A point-counterpoint about what Matt Harvey's injury means.

Noah K. Murray-USA TODAY Sports

Point: The Mets are built for 2015 anyway

The Mets weren't going anywhere in 2014. They weren't going to ride Matt Harvey to a miracle World Series run. So if it had to happen -- if there was always a ticking timer in Harvey's elbow -- this timing was almost fortuitous.
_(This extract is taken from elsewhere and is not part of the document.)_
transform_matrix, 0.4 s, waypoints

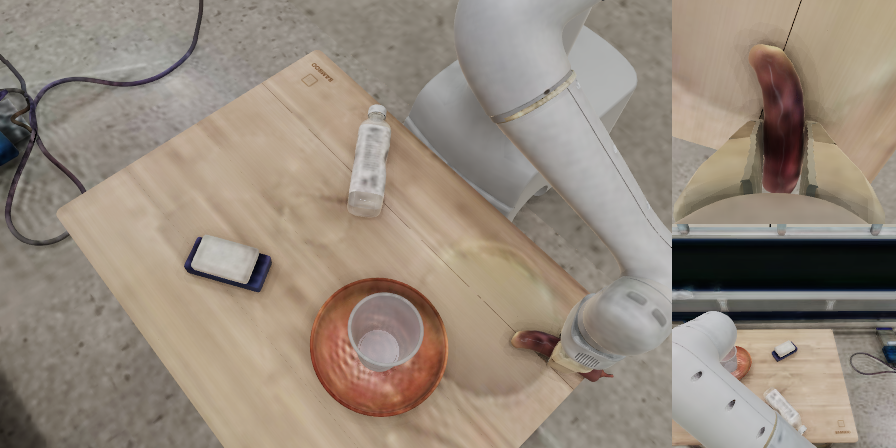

Zack Wheeler still needs to refine his control. Noah Syndergaard is still a couple of days away from his 21st birthday, so it's probably not fair to project top-of-the-rotation dominance from him right away. Jenrry Mejia could use another season to stretch out after his Tommy John surgery and bone-spur surgery.

And when that's all done coalescing, Harvey will return. The odds are good that he'll be the same pitcher eventually. He'll join a young rotation with the experience and chops necessary to contend in the NL East. If the Mets find some complementary hitters around David Wright, they'll be a force.

It's a shame that Harvey is injured. But if it had to happen, if there was no choice, it's better now than later, when the Mets might have a shot at this thing. When the Mets are ready, maybe Harvey will be, too.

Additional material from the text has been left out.